要在VR世界裡生活30天,首先要有這麼一個VR世界,很遺憾,現階段就做出OASIS那種世界是不可能的。所以還是從現實生活入手最快,Enea決定以自己現在的工作室為藍本,創建出一個在虛擬世界裡的工作室環境。通常來說,重現現實場景的做法是用照相測量法較為精確,但成本很昂貴。不過Enea在這裡只使用了單反相機和一些免費建模工具,通過多角度的拍照採樣,用更低的開銷完成了採樣的工作。

在對這些照片處理過後,Enea做出了與工作室中這些傢具相稱的3D模型,並把它們放進了用虛幻引擎構建的Vive VR世界裡。不過要讓真實生活和虛擬世界重合在一起,做到虛擬和現實中一同「生活」,能夠進行互動的效果,他需要一些附加手段。於是他在房間中那些可以被移動的物體上都安上了Vive Tracker,由此虛擬世界和真實世界的交互做到了統一。在虛擬世界裡拉張椅子坐下,不是簡單的移動遊戲內的攝像機,而是真的需要人動起來搬東西。

如果只是這樣,你可能會不屑,為何不用AR就好了?所以Enea決定跳出自己的工作室,在接下來的十幾二十天時間裡發揮自己的想像力——像《玩家一號》的綠洲製作人那樣做幾個小行星,在其間步行穿梭並建造建築物,然後埋點彩蛋;為了更有效率地鍛煉,為自己的VR起居室加入健身迷你AR app;最後為了和他人在VR空間中溝通交流而嘗試製作了共享虛擬3D空間,實現各種動漫和科幻作品中類似的MMO VR應用,雖然體驗不能算完美,但也讓他看到了在VR世界中存在著開啟另一段人生的可能性。

在《玩家一號》里,走出房門和封閉的工作室,戴著VR設備的人也隨處可見,Enea同樣嘗試了複製這種體驗。但在外面的世界中,肯定無法做放滿Vive Tracker,給整個地球建模什麼的荒唐行為。這種場合,不用任何線纜的頭戴式一體機Vive Focus就派上用場了。
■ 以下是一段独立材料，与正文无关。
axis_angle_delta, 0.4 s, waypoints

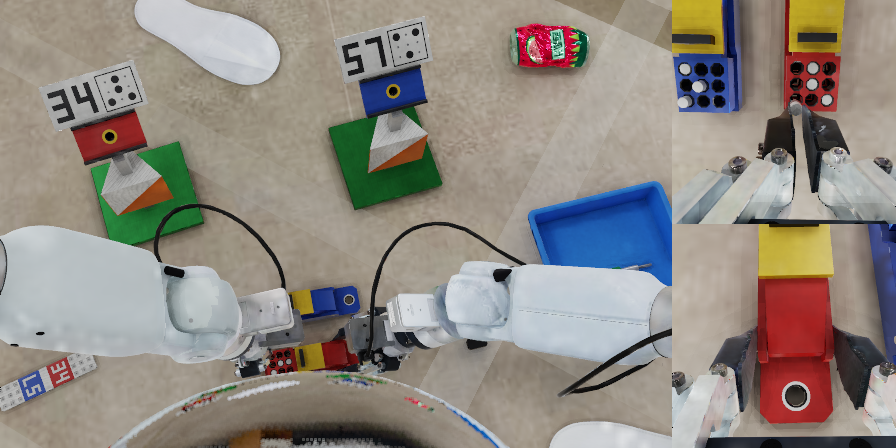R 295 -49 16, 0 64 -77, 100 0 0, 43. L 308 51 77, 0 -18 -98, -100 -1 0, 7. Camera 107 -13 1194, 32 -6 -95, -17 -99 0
Enea戴著Vive Focus去泡吧撩妹,勾搭DJ/VJ,讓他們戴著頭顯在VR環境里打碟;浪夠了就用VR催眠進行冥想,還能隔著屏幕觀光風景名勝。

30天一轉眼,Enea完美達成了他預想的目標,成為第一個使用VR頭顯長時間沉浸在虛擬世界中,同時又能維持正常生活的人類。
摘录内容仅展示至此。